Wednesday, November 15, 2017

How Are Food Sensitivities and Depression Linked?

Food sensitivities or immune reactions to food have been linked to triggering several neurologic and psychiatric disorders.  This is caused by a couple of different mechanisms involving activation of the immune system.  The first is activation of a portion of the immune system called the innate immune system.  The system is the first part of the immune system to respond to challenge, and it activates systemic inflammation.  Much of how bad someone feels when they have the flu is inflammatory activation by the innate immune system.

About 1 in 10 persons will develop an innate immune response against a particular peptide in food, a problem called a foodsensitivity.  The immune system initiates an inflammatory response each time it detects the presence of that particular food peptide. 

Messengers called cytokines that activate inflammation also activate the more specialized part of the immune system called the acquired immune system.  One of its primary jobs is to produce antibodies against whatever has been perceived to be triggering the immune reaction.  Often this reaction can begin to make mistakes when it is chronically activated generating “cross-reactivity” where antibodies made against food molecules such as gluten begin to cause an attack against similarly appearing structures in the brain.

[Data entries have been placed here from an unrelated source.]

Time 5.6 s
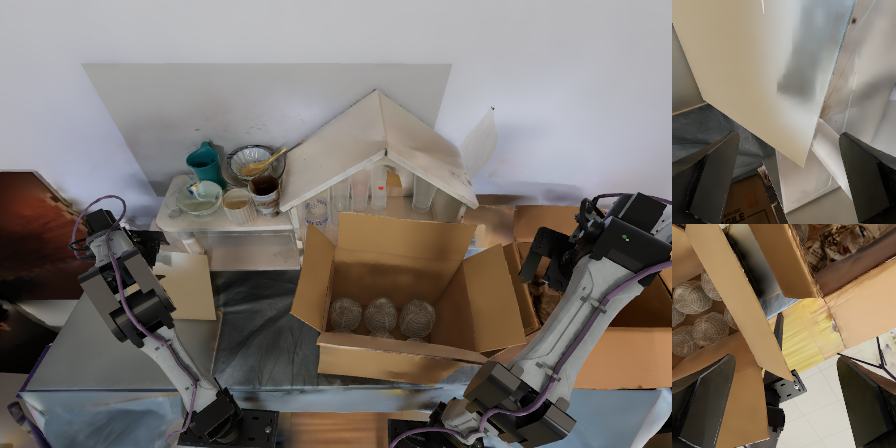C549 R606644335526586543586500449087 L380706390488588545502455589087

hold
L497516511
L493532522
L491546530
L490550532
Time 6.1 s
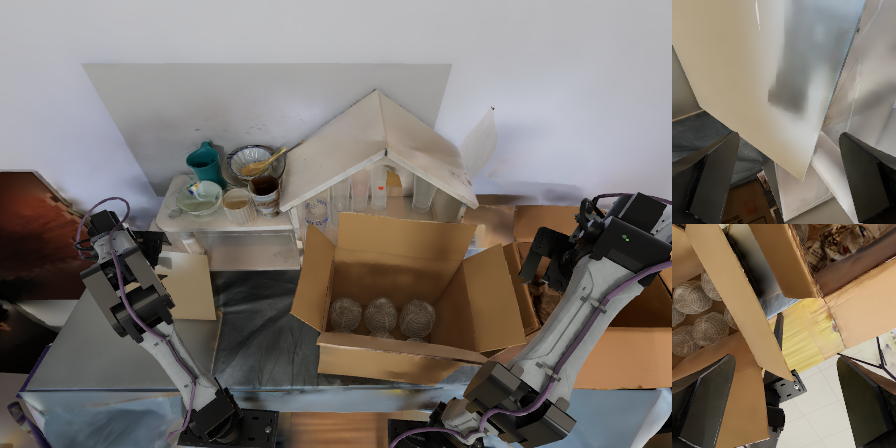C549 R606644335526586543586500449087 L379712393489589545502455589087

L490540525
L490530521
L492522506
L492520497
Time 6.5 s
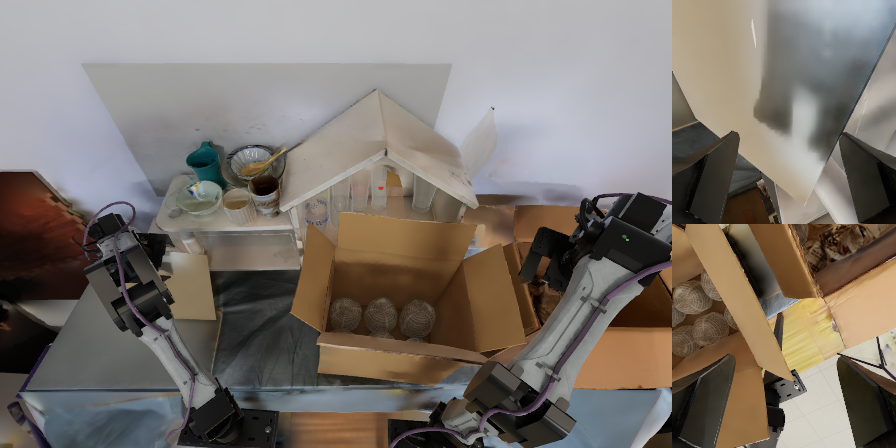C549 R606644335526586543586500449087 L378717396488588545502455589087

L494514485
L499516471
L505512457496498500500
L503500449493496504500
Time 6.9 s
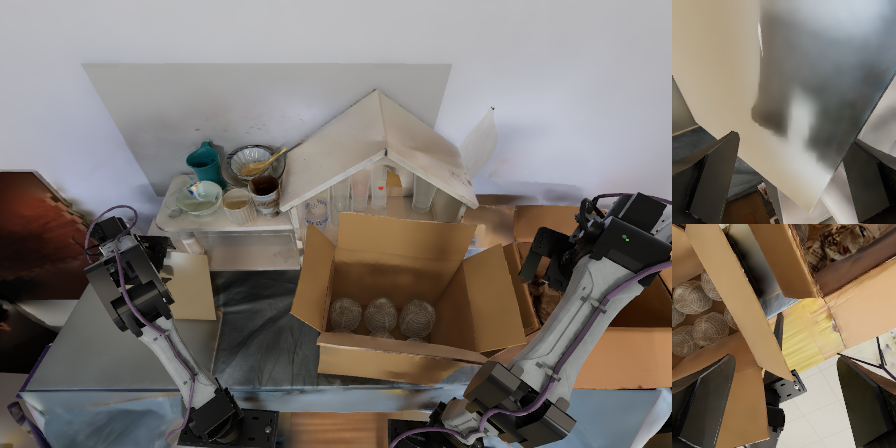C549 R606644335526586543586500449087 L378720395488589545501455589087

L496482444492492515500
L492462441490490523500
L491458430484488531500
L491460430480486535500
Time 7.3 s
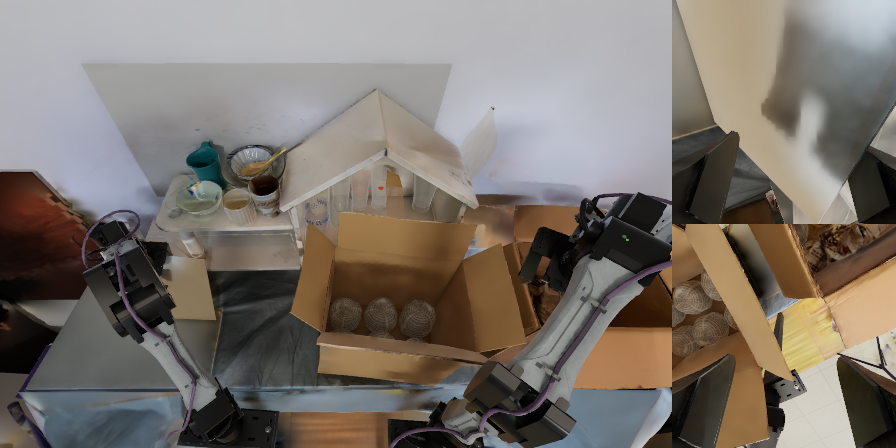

Studies have linked gluten triggered antibody reactions against brain structures in some seizures, neuropathy, migraine and cognitive impairment.  More recently the expanded knowledge of these reactions has suggested links between food reactions and two of the most common brain/mood disorders, anxiety and depression.

Typically, celiac disease is used as the model to test cross-reactivity between a food peptide and molecules in the nervous system.  Celiac disease is a cross-reactivity where antibodies against gluten begin to react with a peptide in the small intestinal lining destroying that structure.  This cross-reactivity can expand to structures in skin, glands and other areas including the nervous system.

A new study used this celiac disease model to look at nervous system involvement that may be associated with depression.  Patients with established celiac disease were examined with transcranial magnetic stimulation (TMS) which allows accurate measurement of the excitability of the brain.  All patients also completed a standardized test for depression, the Hamilton Depression Rating Scale (HDRS).  At the beginning of the trial 60% of the patients had positive depression scales.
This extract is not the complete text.